秦宜寧想起定國公夫人,笑容便不自禁爬上了眼角眉梢,就連眼神都變的柔和起來。
“這段時間其實並未聯絡過。但是當初外婆將青天盟交到我手上,帶領全家去往南方時,曾經告訴過我她的計劃。她在舊都也不是沒有留下人手的。讓我若有什麼困難便可以去聯絡起來。”
鍾大掌櫃聽的感慨萬千,不由敬仰的道:“定國公夫人高瞻遠矚,素來善於謀劃,著實是令人敬佩。”
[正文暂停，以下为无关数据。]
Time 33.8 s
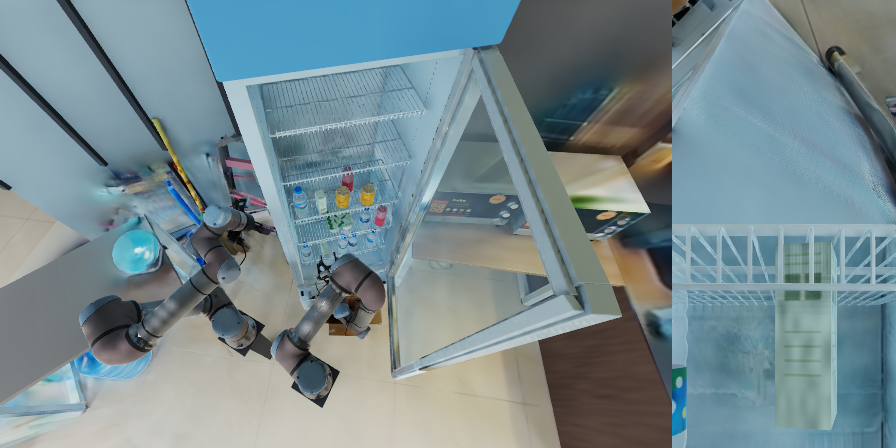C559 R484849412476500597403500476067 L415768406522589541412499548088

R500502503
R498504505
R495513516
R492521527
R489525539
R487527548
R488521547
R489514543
秦宜寧認同的點頭:“外婆不但有頭腦,還有魄力。我若是能與外婆一樣就好了。”
秦宜寧永遠也忘不掉定國公府被抄沒時孫家的慘狀,在女眷們都失去希望時,定國公夫人不但成了他們的主心骨,帶著女眷們生存下去,甚至還加入了青天盟,當上了盟主,還給孫家男兒都報了仇。
秦宜寧自然不希望逄家也出事。
但是逄梟現在這個位置,也著實與當初表麵上烈火烹油烜赫一時的孫家不逞多讓。
秦宜寧很擔心,怕家裏出事,怕逄梟出事,跟怕自己沒有勇氣和毅力去支撐起整個內宅。
所以定國公夫人一直都是秦宜寧的榜樣。
鍾大掌櫃笑起來,“王妃何須如此自謙?您現在不就是與定國公夫人一樣嗎。”
“我還差得很遠。我心裏並不似外婆那般堅強。”
“可您才二八年華,定國公夫人在您這個年紀,可未必有您的能力。”
秦宜寧笑著擺了擺手,鍾大掌櫃的誇讚讓她覺得受之有愧。
顯然,秦宜寧對自己並沒有那麼強大的自信。
“有件事還要勞您親自走一趟。”
“王妃隻管吩咐。”
秦宜寧湊近鍾大掌櫃身邊,低聲交代道:“你去尋一尋,舊都裏是不是有一家鄭記布莊,若是找到了,就進去找掌櫃的,就說鄭氏的外孫女想尋外祖母,有事情商議。”
鍾大掌櫃立即明白,定國公夫人娘家姓鄭。
“是,我這就出門去。”
秦宜寧笑著點頭:“你可以帶著身邊信任的人去,注意改變一下裝扮,不要叫人發現了。”
鍾大掌櫃立即會意的點頭,“是,我明白。”
鍾大掌櫃出門去尋鄭記布莊時,秦宜寧就回了內室去給孩子喂奶。
昭哥兒和晗哥兒的性子不同。
昭哥兒比較安靜,不經常吵鬧,睡覺的時間要比晗哥兒多一些,即便醒來,也隻是睜大了眼睛好奇的打量周圍的環境,見了秦宜寧還會抓著秦宜寧的垂在胸前的長發把玩,眉間的一點小紅痣襯的他小臉年畫娃娃一般可愛。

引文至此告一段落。